NOTE: These steps can be very slow with large databases. We recommend you split your files and run in parallel if possible.

3. Extracting relevant terms from UniProtKB using Bash

Once you have prepared your matched peptide and protein files, you're ready to start annotating. From the large UniProtKB annotation file only select the UniRef90 terms which correspond to an eggNOG term. This following process is done with Bash, a Unix shell. (This can be done with any annotation type.)

## this is to get the UniRef90 and eggNOG annotations of proteins
grep 'eggNOG\|UniRef90' idmapping.UniprotKB2all.dat > eggNOGUniRef90.idmapping.dat  #get the lines which contain UniRef90 and eggNOG terms

The file will be very large, so in order to make it easier to work with in RStudio, you can split the dataset into smaller fractions.

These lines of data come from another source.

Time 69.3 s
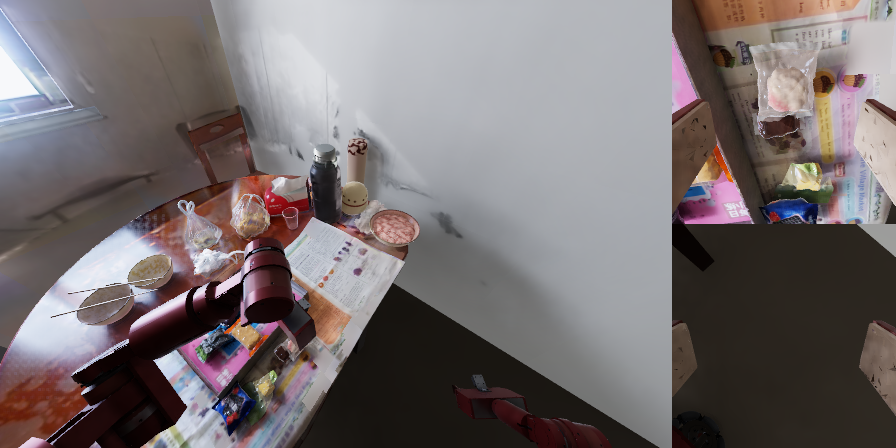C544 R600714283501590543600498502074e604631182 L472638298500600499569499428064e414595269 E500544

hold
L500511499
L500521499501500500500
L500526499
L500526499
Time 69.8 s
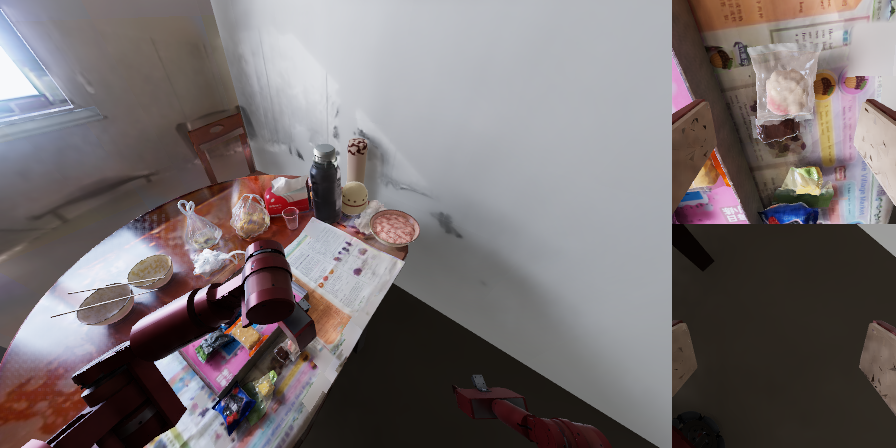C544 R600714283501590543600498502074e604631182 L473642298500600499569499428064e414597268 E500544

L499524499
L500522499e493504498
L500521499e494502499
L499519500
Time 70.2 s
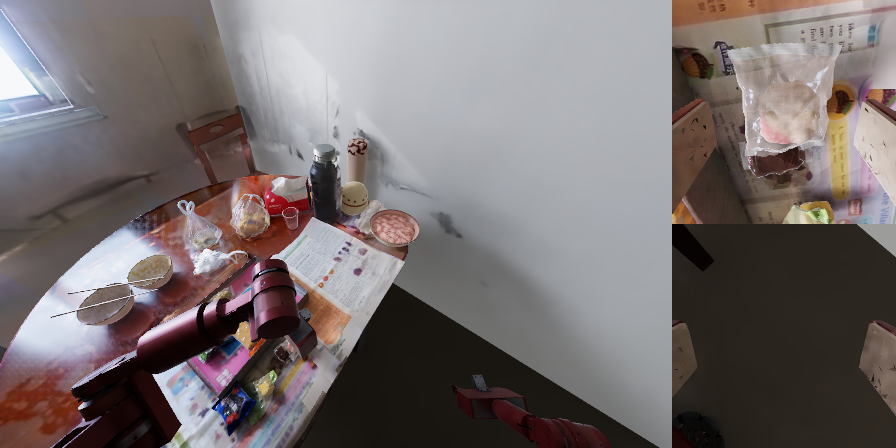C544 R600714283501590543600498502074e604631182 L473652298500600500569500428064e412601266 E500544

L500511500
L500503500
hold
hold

wc -l eggNOGUniRef90.idmapping.dat #count the number of lines in the file
split -l 1000000 eggNOGUniRef90.idmapping.dat UR2eggNOG #split the dataset into 1M-line files with names UR2eggNOGaa etc.

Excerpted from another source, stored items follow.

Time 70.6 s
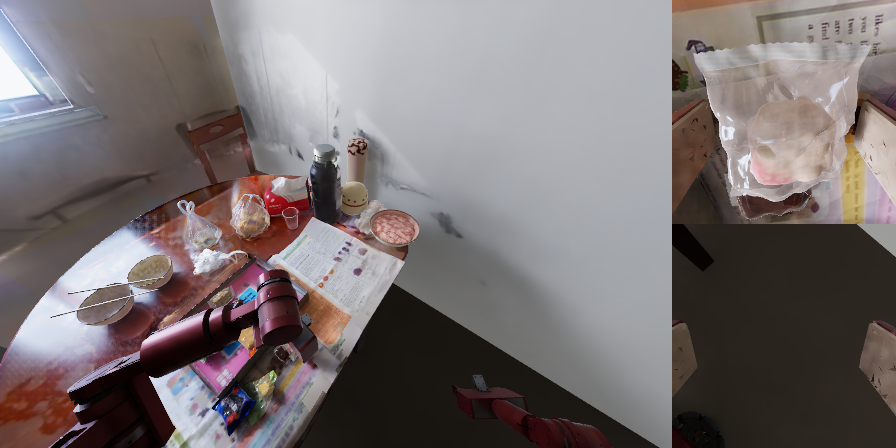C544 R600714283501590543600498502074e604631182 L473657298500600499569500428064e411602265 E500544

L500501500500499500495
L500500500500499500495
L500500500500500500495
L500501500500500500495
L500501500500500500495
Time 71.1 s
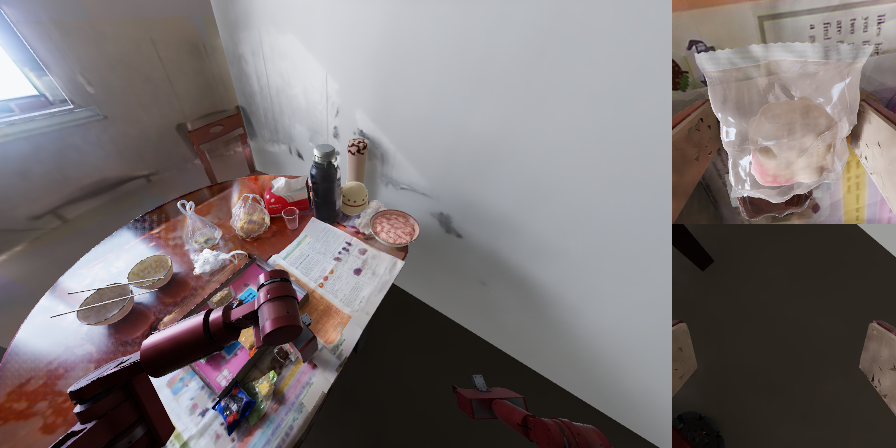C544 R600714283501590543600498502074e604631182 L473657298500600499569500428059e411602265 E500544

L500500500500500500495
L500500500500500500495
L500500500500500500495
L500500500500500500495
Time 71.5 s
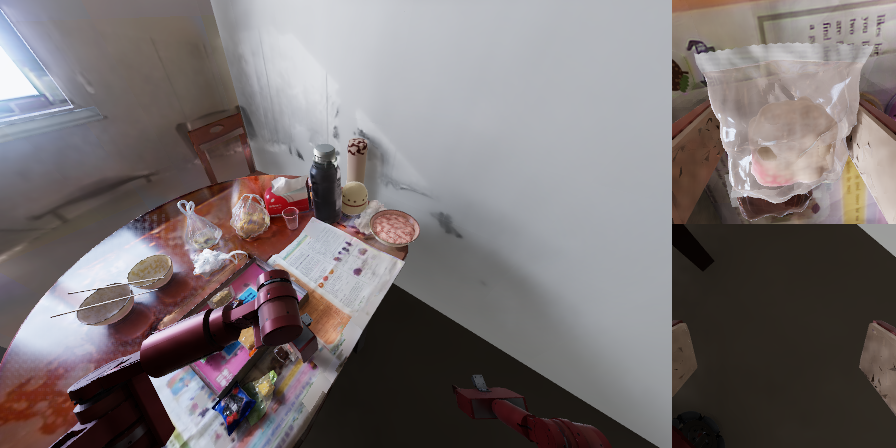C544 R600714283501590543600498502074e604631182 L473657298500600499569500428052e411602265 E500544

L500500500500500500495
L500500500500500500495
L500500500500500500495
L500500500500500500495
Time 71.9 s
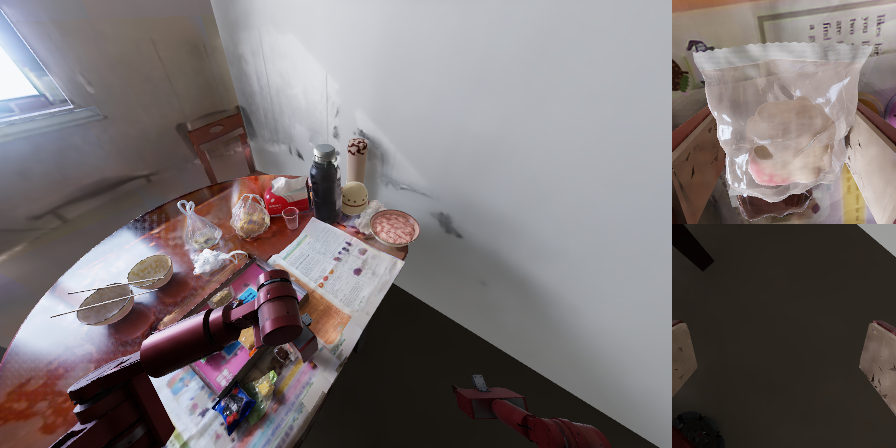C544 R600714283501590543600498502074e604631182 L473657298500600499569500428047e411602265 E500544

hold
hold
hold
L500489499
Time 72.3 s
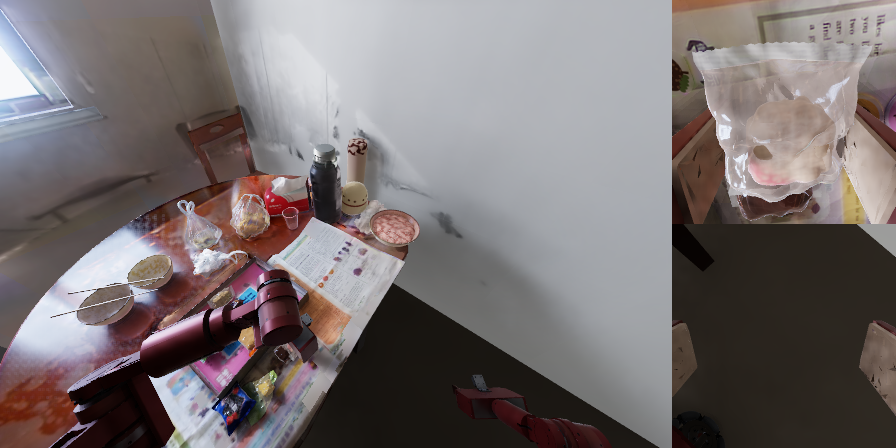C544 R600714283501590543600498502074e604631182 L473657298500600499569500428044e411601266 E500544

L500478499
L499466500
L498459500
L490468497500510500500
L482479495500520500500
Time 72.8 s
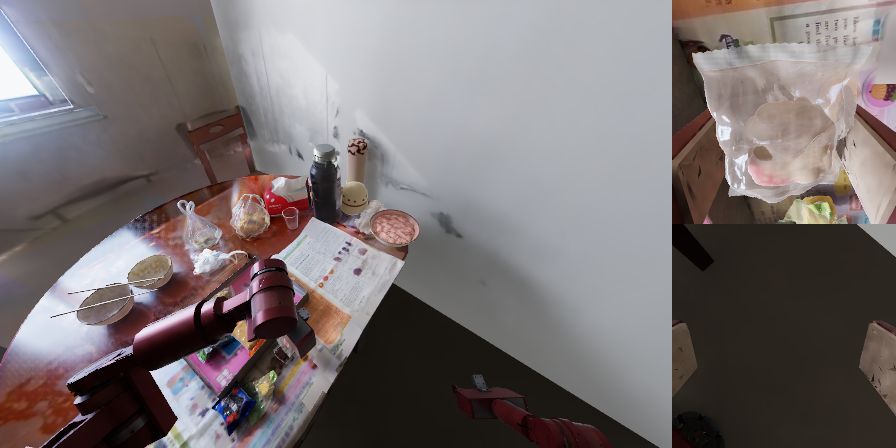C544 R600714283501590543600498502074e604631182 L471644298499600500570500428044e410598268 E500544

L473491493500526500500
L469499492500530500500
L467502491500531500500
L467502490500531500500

4. Selecting for useful data using R

In RStudio, you will need to load the tidyverse package, which contains commands used in the processing of data.

## this is to select for the proteins which have an eggNOG annotation
install.packages(tidyverse)
library(tidyverse)

Next, filter each fraction to only include the UniRef90 terms which have corresponding eggNOG terms. For each fraction, import the dataset into the R environment under "File" > "Import Dataset" > "From text (base)".

# repeat for each UR2eggNOG dataset
# choose "File", "Import Dataset"
mydata1 <- UR2eggNOGaa #rename dataset
mydata1a <- mydata1 %>% rename(ID = V1,
                   AnType = V2,
                   AnID = V3) #rename columns
mydata1b <- mydata1a %>% 
  pivot_wider(names_from = AnType,
              values_from = AnID) #matches the eggNOG terms to the corresponding UniRef90 terms, using the UniProtKB ID
mydata1c <- mydata1b %>% filter(eggNOG != "NULL") #get rid of rows w/out both eggNOG and UniRef90 annotations

Combine all the processed fractions into one dataset. It is important to note that sometimes a fraction may contain "list" type data in a column, and this must be converted to "character" type data to be combined. This is done using the unnest() command, as shown below.

mydata1d <- unnest(mydata1c, UniRef90) #converts a dataset where the UniRef90 column was of the "list" class to a "character" class
allmydata <- bind_rows(mydata1d, mydata2c, ...) #this will combine all the processed dataframes into one by columns

With the processed UniRef90-to-eggNOG dataset, it is now possible to combine all the data. Create a peptide-protein-UniRef90-eggNOG dataset, so that each peptide is matched with all the eggNOG terms which it may correspond with.

Pep2Prot <- select(Pep2Prot, -X) #get rid of extra column in imported dataset
Prot2UR <- select(Prot2UR, -X) #same
Pep2Prot2UR <- left_join(Pep2Prot, Prot2UR) #joins the datasets by the values of the "Protein" column. Values must be of same type in both datasets
Pep2Prot2UR2eggNOG <- left_join(Pep2Prot2UR, allmydata) #joins datasets by "UniRef90", the common column name
P2P2UR2Ea <- Pep2Prot2UR2eggNOG %>% filter(eggNOG != "NULL") #filters out any peptides without an eggNOG annotation
P2P2UR2Eb <- select(P2P2UR2Ea, -ID) #get rid of ID column, which is no longer necessary
P2P2UR2Ec <- unnest(P2P2UR2Eb, eggNOG) #some peptides have >1 eggNOG terms, which are in a list. This expands them to give each eggNOG term its own row

Summarize the frequency with which a peptide belongs to any eggNOG term by adding up the times which it corresponds to a given eggNOG term.

#counting frequency of peptide occurrence in eggNOG terms
count_Pep2eggNOG <- P2P2UR2Ec %>% count(Peptide, eggNOG) #counts the number of times each peptide occurs in any eggNOG annotation

Finally, save your dataset as a .csv file.

write.csv(count_Pep2eggNOG, file = "MyPepFunkDataset.csv") #prints the dataset as a .csv file

Your database is ready for use in pepFunk!